The victim is released, when the marks on her wrists and ankles almost cut into the flesh by the tightly tied cords fully attest what she must have suffered from her fearfully stretched position, whilst her bottom and thighs and loins are a perfect pickle of weals and bleeding cuts; the drops of blood quite clotted the beautiful hair on her mount and round the red lips of her "Venus' wrinkle."

Jane and Mary and Polly sponge and relieve the poor woman's soreness, as well as they can, and revive her by plenty of cold water and fresh air, &c, and send her home refreshed by a little more champagne.
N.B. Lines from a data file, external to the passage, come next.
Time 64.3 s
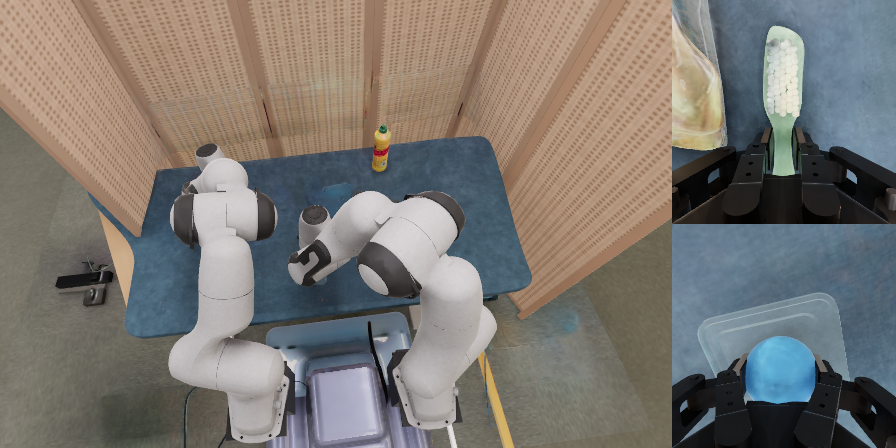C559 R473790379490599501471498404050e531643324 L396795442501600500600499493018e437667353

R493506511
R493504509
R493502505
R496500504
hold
Next day, as I was walking the garden with my dear Mademoiselle, we asked White how his wife felt after her whipping, and being a blunt illiterate man he gave us young ladies rather an indelicate answer as follows:-

"I'm darned, Miss, I never had such a night before; I was abed and asleep before she got home with the children, but she was so hot she left them to shift for themselves, and mounted me as you often see the cow do to the bull when she wants him to do his duty; she didn't care how tired I was with my day's work, she was off and on all night. I can't understand her being so on heat, for we always leave that to quiet days like Sundays, but she said it was delightful. Darn me, though, if I liked it quite so much. We shall be having twins, or three or four at once after such a tarnation game as that."

I will send another letter soon, but one thing you must excuse in my rough composition; that is my so often speaking of myself in the third person, which makes it easier to tell my tale.

Yours affectionately. ROSA BELINDA COOTE.